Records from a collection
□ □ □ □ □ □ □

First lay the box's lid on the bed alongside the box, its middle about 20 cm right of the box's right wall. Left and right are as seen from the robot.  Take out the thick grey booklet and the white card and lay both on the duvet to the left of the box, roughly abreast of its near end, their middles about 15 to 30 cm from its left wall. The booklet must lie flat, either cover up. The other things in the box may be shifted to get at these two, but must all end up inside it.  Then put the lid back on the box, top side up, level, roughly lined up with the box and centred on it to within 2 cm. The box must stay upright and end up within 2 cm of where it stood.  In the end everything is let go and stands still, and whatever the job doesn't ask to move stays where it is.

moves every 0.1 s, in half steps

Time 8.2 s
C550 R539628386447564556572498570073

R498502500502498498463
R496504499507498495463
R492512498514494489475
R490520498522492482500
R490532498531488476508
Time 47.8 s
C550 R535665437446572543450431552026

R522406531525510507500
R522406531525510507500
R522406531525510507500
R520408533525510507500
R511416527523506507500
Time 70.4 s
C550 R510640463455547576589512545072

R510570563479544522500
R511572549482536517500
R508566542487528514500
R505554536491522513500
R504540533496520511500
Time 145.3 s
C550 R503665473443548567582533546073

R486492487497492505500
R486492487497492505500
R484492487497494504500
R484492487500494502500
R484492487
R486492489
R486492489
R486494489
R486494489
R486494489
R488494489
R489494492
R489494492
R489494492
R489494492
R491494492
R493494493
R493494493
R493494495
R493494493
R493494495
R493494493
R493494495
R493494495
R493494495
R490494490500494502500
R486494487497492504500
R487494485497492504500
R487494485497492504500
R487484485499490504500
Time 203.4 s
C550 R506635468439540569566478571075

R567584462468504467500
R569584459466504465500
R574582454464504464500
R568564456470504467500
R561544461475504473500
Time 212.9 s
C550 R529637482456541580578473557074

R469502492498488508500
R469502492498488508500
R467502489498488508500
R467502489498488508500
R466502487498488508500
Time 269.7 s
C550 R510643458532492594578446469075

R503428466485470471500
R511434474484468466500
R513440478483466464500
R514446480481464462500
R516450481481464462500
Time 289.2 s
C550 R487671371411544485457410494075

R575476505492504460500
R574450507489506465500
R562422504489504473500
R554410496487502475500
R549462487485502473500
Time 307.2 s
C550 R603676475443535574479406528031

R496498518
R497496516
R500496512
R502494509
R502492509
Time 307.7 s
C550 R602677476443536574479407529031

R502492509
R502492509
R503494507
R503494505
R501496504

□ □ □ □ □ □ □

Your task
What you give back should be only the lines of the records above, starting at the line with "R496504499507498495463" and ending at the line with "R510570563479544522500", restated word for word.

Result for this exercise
R496504499507498495463
R492512498514494489475
R490520498522492482500
R490532498531488476508
Time 47.8 s
C550 R535665437446572543450431552026

R522406531525510507500
R522406531525510507500
R522406531525510507500
R520408533525510507500
R511416527523506507500
Time 70.4 s
C550 R510640463455547576589512545072

R510570563479544522500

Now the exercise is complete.